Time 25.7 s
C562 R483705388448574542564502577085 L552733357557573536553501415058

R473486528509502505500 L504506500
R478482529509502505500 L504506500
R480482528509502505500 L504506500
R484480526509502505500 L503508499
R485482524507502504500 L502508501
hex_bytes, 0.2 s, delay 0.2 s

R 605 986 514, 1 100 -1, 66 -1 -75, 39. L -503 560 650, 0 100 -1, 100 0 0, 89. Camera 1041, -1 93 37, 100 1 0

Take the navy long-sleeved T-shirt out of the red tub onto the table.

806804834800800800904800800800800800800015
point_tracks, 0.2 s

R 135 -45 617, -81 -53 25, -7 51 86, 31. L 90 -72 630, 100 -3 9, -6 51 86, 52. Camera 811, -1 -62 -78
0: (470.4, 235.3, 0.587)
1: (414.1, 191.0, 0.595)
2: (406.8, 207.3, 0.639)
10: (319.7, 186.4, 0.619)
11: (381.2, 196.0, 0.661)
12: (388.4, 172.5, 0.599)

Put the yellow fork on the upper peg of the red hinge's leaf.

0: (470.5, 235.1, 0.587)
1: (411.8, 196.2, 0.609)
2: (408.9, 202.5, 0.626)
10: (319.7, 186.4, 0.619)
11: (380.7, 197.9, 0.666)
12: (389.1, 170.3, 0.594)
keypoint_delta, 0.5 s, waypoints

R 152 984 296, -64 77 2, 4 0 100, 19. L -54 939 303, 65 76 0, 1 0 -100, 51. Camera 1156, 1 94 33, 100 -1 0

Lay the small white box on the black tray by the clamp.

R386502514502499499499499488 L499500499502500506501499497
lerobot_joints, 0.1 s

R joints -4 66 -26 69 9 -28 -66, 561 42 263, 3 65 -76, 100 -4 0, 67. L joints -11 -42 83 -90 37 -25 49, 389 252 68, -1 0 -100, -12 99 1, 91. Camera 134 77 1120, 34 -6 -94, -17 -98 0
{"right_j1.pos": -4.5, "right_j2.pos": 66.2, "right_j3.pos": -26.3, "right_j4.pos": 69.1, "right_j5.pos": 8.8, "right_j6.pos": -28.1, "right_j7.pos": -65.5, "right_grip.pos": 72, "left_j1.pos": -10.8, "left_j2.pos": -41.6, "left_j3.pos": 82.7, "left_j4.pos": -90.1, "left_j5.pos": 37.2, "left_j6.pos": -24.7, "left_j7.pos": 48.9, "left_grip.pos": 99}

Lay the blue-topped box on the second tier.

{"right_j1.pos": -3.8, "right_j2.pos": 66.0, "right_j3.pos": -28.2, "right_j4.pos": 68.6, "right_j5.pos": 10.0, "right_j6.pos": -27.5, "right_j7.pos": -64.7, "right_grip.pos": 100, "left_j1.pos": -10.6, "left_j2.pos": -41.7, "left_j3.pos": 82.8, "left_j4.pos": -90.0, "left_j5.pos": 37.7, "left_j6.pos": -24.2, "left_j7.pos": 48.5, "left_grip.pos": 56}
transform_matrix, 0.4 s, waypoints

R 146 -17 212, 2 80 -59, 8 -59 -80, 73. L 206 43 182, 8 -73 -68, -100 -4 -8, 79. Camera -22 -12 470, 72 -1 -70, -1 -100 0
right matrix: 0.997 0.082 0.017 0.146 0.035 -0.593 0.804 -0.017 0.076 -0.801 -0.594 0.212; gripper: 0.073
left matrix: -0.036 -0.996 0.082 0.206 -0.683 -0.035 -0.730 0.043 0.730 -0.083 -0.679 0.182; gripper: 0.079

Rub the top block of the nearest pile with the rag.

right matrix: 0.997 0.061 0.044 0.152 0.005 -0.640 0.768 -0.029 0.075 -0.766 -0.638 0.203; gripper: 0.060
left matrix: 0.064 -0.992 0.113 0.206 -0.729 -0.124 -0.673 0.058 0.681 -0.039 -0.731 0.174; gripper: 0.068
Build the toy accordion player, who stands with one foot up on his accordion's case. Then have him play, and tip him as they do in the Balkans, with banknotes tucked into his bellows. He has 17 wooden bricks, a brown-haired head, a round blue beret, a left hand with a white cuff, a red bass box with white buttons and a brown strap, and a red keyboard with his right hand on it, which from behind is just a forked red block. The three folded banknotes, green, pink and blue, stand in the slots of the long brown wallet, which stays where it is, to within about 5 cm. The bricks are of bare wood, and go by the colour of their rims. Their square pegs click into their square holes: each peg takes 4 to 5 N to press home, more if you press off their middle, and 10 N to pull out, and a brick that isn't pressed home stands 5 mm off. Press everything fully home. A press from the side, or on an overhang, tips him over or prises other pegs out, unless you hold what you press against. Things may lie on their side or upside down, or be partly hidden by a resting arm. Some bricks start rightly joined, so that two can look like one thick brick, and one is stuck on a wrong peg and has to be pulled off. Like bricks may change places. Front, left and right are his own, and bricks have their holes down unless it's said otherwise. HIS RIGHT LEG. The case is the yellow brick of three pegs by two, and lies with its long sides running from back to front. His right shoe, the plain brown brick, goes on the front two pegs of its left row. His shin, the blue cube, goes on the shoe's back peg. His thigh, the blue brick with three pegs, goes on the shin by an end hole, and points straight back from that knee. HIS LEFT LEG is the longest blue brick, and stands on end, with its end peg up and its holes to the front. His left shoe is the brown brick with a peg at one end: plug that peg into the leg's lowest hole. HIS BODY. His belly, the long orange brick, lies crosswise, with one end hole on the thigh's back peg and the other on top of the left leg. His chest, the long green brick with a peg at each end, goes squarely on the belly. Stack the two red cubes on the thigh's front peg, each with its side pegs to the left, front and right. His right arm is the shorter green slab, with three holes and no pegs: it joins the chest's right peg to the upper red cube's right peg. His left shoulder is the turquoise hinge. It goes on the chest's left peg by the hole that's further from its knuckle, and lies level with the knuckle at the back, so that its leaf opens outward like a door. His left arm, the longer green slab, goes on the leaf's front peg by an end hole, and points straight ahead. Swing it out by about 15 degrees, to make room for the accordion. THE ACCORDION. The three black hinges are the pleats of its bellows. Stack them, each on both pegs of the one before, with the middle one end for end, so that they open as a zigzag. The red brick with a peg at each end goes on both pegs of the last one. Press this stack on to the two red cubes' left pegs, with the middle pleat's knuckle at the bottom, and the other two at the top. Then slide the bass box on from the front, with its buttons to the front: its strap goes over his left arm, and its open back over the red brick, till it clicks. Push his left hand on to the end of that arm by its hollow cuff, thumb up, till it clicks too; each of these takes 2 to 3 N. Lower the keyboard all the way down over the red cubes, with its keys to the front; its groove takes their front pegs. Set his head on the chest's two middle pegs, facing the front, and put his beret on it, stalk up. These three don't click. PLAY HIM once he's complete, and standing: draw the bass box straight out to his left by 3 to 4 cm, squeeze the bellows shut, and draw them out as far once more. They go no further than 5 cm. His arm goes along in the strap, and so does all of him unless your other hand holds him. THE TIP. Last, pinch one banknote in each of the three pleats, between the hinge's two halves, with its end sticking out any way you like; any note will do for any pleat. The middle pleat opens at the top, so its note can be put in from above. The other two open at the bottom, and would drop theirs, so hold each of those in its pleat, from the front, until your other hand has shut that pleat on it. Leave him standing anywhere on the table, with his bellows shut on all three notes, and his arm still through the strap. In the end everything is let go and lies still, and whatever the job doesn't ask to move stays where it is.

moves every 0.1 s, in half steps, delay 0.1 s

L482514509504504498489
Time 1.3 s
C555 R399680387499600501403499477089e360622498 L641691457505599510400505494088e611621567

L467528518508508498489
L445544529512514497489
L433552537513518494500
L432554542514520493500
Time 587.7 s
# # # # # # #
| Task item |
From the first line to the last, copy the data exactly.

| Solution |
Time 25.7 s
C562 R483705388448574542564502577085 L552733357557573536553501415058

R473486528509502505500 L504506500
R478482529509502505500 L504506500
R480482528509502505500 L504506500
R484480526509502505500 L503508499
R485482524507502504500 L502508501
hex_bytes, 0.2 s, delay 0.2 s

R 605 986 514, 1 100 -1, 66 -1 -75, 39. L -503 560 650, 0 100 -1, 100 0 0, 89. Camera 1041, -1 93 37, 100 1 0

Take the navy long-sleeved T-shirt out of the red tub onto the table.

806804834800800800904800800800800800800015
point_tracks, 0.2 s

R 135 -45 617, -81 -53 25, -7 51 86, 31. L 90 -72 630, 100 -3 9, -6 51 86, 52. Camera 811, -1 -62 -78
0: (470.4, 235.3, 0.587)
1: (414.1, 191.0, 0.595)
2: (406.8, 207.3, 0.639)
10: (319.7, 186.4, 0.619)
11: (381.2, 196.0, 0.661)
12: (388.4, 172.5, 0.599)

Put the yellow fork on the upper peg of the red hinge's leaf.

0: (470.5, 235.1, 0.587)
1: (411.8, 196.2, 0.609)
2: (408.9, 202.5, 0.626)
10: (319.7, 186.4, 0.619)
11: (380.7, 197.9, 0.666)
12: (389.1, 170.3, 0.594)
keypoint_delta, 0.5 s, waypoints

R 152 984 296, -64 77 2, 4 0 100, 19. L -54 939 303, 65 76 0, 1 0 -100, 51. Camera 1156, 1 94 33, 100 -1 0

Lay the small white box on the black tray by the clamp.

R386502514502499499499499488 L499500499502500506501499497
lerobot_joints, 0.1 s

R joints -4 66 -26 69 9 -28 -66, 561 42 263, 3 65 -76, 100 -4 0, 67. L joints -11 -42 83 -90 37 -25 49, 389 252 68, -1 0 -100, -12 99 1, 91. Camera 134 77 1120, 34 -6 -94, -17 -98 0
{"right_j1.pos": -4.5, "right_j2.pos": 66.2, "right_j3.pos": -26.3, "right_j4.pos": 69.1, "right_j5.pos": 8.8, "right_j6.pos": -28.1, "right_j7.pos": -65.5, "right_grip.pos": 72, "left_j1.pos": -10.8, "left_j2.pos": -41.6, "left_j3.pos": 82.7, "left_j4.pos": -90.1, "left_j5.pos": 37.2, "left_j6.pos": -24.7, "left_j7.pos": 48.9, "left_grip.pos": 99}

Lay the blue-topped box on the second tier.

{"right_j1.pos": -3.8, "right_j2.pos": 66.0, "right_j3.pos": -28.2, "right_j4.pos": 68.6, "right_j5.pos": 10.0, "right_j6.pos": -27.5, "right_j7.pos": -64.7, "right_grip.pos": 100, "left_j1.pos": -10.6, "left_j2.pos": -41.7, "left_j3.pos": 82.8, "left_j4.pos": -90.0, "left_j5.pos": 37.7, "left_j6.pos": -24.2, "left_j7.pos": 48.5, "left_grip.pos": 56}
transform_matrix, 0.4 s, waypoints

R 146 -17 212, 2 80 -59, 8 -59 -80, 73. L 206 43 182, 8 -73 -68, -100 -4 -8, 79. Camera -22 -12 470, 72 -1 -70, -1 -100 0
right matrix: 0.997 0.082 0.017 0.146 0.035 -0.593 0.804 -0.017 0.076 -0.801 -0.594 0.212; gripper: 0.073
left matrix: -0.036 -0.996 0.082 0.206 -0.683 -0.035 -0.730 0.043 0.730 -0.083 -0.679 0.182; gripper: 0.079

Rub the top block of the nearest pile with the rag.

right matrix: 0.997 0.061 0.044 0.152 0.005 -0.640 0.768 -0.029 0.075 -0.766 -0.638 0.203; gripper: 0.060
left matrix: 0.064 -0.992 0.113 0.206 -0.729 -0.124 -0.673 0.058 0.681 -0.039 -0.731 0.174; gripper: 0.068
Build the toy accordion player, who stands with one foot up on his accordion's case. Then have him play, and tip him as they do in the Balkans, with banknotes tucked into his bellows. He has 17 wooden bricks, a brown-haired head, a round blue beret, a left hand with a white cuff, a red bass box with white buttons and a brown strap, and a red keyboard with his right hand on it, which from behind is just a forked red block. The three folded banknotes, green, pink and blue, stand in the slots of the long brown wallet, which stays where it is, to within about 5 cm. The bricks are of bare wood, and go by the colour of their rims. Their square pegs click into their square holes: each peg takes 4 to 5 N to press home, more if you press off their middle, and 10 N to pull out, and a brick that isn't pressed home stands 5 mm off. Press everything fully home. A press from the side, or on an overhang, tips him over or prises other pegs out, unless you hold what you press against. Things may lie on their side or upside down, or be partly hidden by a resting arm. Some bricks start rightly joined, so that two can look like one thick brick, and one is stuck on a wrong peg and has to be pulled off. Like bricks may change places. Front, left and right are his own, and bricks have their holes down unless it's said otherwise. HIS RIGHT LEG. The case is the yellow brick of three pegs by two, and lies with its long sides running from back to front. His right shoe, the plain brown brick, goes on the front two pegs of its left row. His shin, the blue cube, goes on the shoe's back peg. His thigh, the blue brick with three pegs, goes on the shin by an end hole, and points straight back from that knee. HIS LEFT LEG is the longest blue brick, and stands on end, with its end peg up and its holes to the front. His left shoe is the brown brick with a peg at one end: plug that peg into the leg's lowest hole. HIS BODY. His belly, the long orange brick, lies crosswise, with one end hole on the thigh's back peg and the other on top of the left leg. His chest, the long green brick with a peg at each end, goes squarely on the belly. Stack the two red cubes on the thigh's front peg, each with its side pegs to the left, front and right. His right arm is the shorter green slab, with three holes and no pegs: it joins the chest's right peg to the upper red cube's right peg. His left shoulder is the turquoise hinge. It goes on the chest's left peg by the hole that's further from its knuckle, and lies level with the knuckle at the back, so that its leaf opens outward like a door. His left arm, the longer green slab, goes on the leaf's front peg by an end hole, and points straight ahead. Swing it out by about 15 degrees, to make room for the accordion. THE ACCORDION. The three black hinges are the pleats of its bellows. Stack them, each on both pegs of the one before, with the middle one end for end, so that they open as a zigzag. The red brick with a peg at each end goes on both pegs of the last one. Press this stack on to the two red cubes' left pegs, with the middle pleat's knuckle at the bottom, and the other two at the top. Then slide the bass box on from the front, with its buttons to the front: its strap goes over his left arm, and its open back over the red brick, till it clicks. Push his left hand on to the end of that arm by its hollow cuff, thumb up, till it clicks too; each of these takes 2 to 3 N. Lower the keyboard all the way down over the red cubes, with its keys to the front; its groove takes their front pegs. Set his head on the chest's two middle pegs, facing the front, and put his beret on it, stalk up. These three don't click. PLAY HIM once he's complete, and standing: draw the bass box straight out to his left by 3 to 4 cm, squeeze the bellows shut, and draw them out as far once more. They go no further than 5 cm. His arm goes along in the strap, and so does all of him unless your other hand holds him. THE TIP. Last, pinch one banknote in each of the three pleats, between the hinge's two halves, with its end sticking out any way you like; any note will do for any pleat. The middle pleat opens at the top, so its note can be put in from above. The other two open at the bottom, and would drop theirs, so hold each of those in its pleat, from the front, until your other hand has shut that pleat on it. Leave him standing anywhere on the table, with his bellows shut on all three notes, and his arm still through the strap. In the end everything is let go and lies still, and whatever the job doesn't ask to move stays where it is.

moves every 0.1 s, in half steps, delay 0.1 s

L482514509504504498489
Time 1.3 s
C555 R399680387499600501403499477089e360622498 L641691457505599510400505494088e611621567

L467528518508508498489
L445544529512514497489
L433552537513518494500
L432554542514520493500
Time 587.7 s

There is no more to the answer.